Sarah Bakewell

Sarah Bakewell (* in the 20th century in Bournemouth, England) is an English author and curator.

Life

Bakewell went with her parents as a five -year trip around the world, for the time being in Sydney, New South Wales ended after two years in Australia. There, her father worked as a bookseller and her mother as a librarian. The second part of the round the world completed the family as a backpacker through the Pacific and the Americas.

Bakewell studied at the University of Essex, worked for years in bookstores and began in the early 1990s as a curator at the Wellcome Library in London. There she was responsible for early printed books and also published on topics from the early modern period. Another result of their work at the Wellcome Library was her first novel, The Smart about a counterfeiter process in the 18th century.

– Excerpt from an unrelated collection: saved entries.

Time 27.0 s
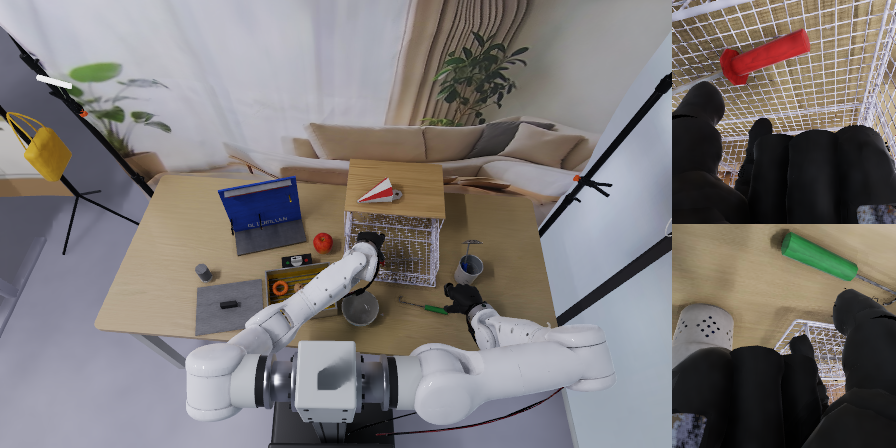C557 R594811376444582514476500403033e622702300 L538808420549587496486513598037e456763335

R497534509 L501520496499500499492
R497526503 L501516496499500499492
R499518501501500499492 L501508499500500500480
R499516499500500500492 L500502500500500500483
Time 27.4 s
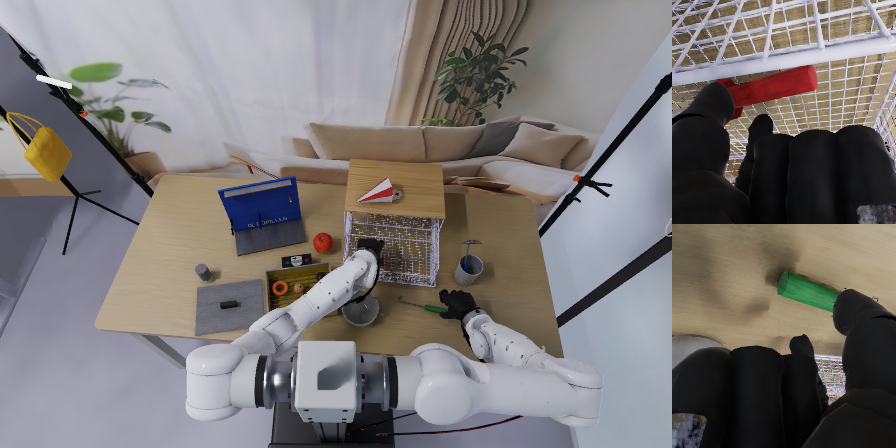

Another work Bakewell draws on the life of the Danish adventurer and sailor Jørgen Jurgensen. Your work on the life of Montaigne was awarded a prize and translated into German.

Bakewell lives in Clapham, south London, working off and on for the catalogs of the National Trust.

Prizes and awards

  • 2010: Duff Cooper Prize for the UK How to Live: A Life of Montaigne in One Question and Twenty Attempts at an Answer.
  • 2011: the U.S. National Book Critics Circle Award for the same book.